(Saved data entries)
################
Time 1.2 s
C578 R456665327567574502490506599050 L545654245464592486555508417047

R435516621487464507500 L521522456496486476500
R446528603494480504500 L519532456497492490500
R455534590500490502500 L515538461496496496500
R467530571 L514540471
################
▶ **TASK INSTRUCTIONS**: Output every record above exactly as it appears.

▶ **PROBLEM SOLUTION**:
Time 1.2 s
C578 R456665327567574502490506599050 L545654245464592486555508417047

R435516621487464507500 L521522456496486476500
R446528603494480504500 L519532456497492490500
R455534590500490502500 L515538461496496496500
R467530571 L514540471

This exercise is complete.